Pricing and Value for Money
Framer has a free tier for exploration, then paid site plans by feature level. Costs scale with CMS limits, editor seats, and advanced features like localization or testing. It is cost-effective for highly polished marketing sites.
Squarespace uses clear tiers with more features as you upgrade. Hosting, templates, and core tools are included. If you need blogging, store features, and email in one place, the value is strong because you avoid extra services.
SEO and Performance Features
Framer supports meta tags, sitemaps, redirects, and a global CDN. Performance is strong when you optimize images and animations. Use responsive images and keep motion purposeful.
Squarespace includes reliable SEO tools and mobile layouts across templates. You get clean URLs, sitemaps, and structured content options. Sites load well when media is sized and compressed.
Who Should Use Framer? Who Should Use Squarespace?
Use Framer if you want design freedom, custom motion, and precise control. It fits design-led teams and companies that ship many landing pages or visual campaigns.
Use Squarespace if you want a steady, integrated platform. It fits founders and small teams that need blogging, an online store, scheduling, and email without extra setup.
Frequently Asked Questions
Is Framer better than Squarespace for designers?
For designers, Framer often feels more natural. You can shape layouts on a canvas and add motion without code. Squarespace is still design-friendly, but it focuses on structure and speed rather than fine control.
Can I migrate my site from Squarespace to Framer?
Yes, but it is a rebuild, not a clone. Export what you can, copy the rest, and recreate pages in Framer. Plan redirects so search traffic lands on the right pages.
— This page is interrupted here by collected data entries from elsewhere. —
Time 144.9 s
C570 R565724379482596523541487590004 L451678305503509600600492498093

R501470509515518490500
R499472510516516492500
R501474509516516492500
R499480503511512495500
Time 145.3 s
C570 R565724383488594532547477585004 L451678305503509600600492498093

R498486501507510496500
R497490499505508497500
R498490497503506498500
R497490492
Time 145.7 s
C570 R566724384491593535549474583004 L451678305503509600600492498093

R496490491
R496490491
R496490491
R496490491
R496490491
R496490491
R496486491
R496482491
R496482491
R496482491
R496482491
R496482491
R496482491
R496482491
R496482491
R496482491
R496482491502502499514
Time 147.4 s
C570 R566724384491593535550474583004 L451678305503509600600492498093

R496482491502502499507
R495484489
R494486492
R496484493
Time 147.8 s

Which platform is easier to learn for beginners?
Squarespace is easier for most beginners because templates guide the layout. Framer is still approachable, but you get more power and more choices, which takes time to learn.
Does Squarespace offer more integrations than Framer?
Squarespace provides more native features and extensions in one place. Framer can connect to common tools, and you can embed scripts, but the catalog is smaller.
Is Framer good for blogging or online stores?
Framer can handle simple blogs and content hubs. For larger blogs, memberships, or complex store needs, Squarespace is often better due to built-in features and workflows.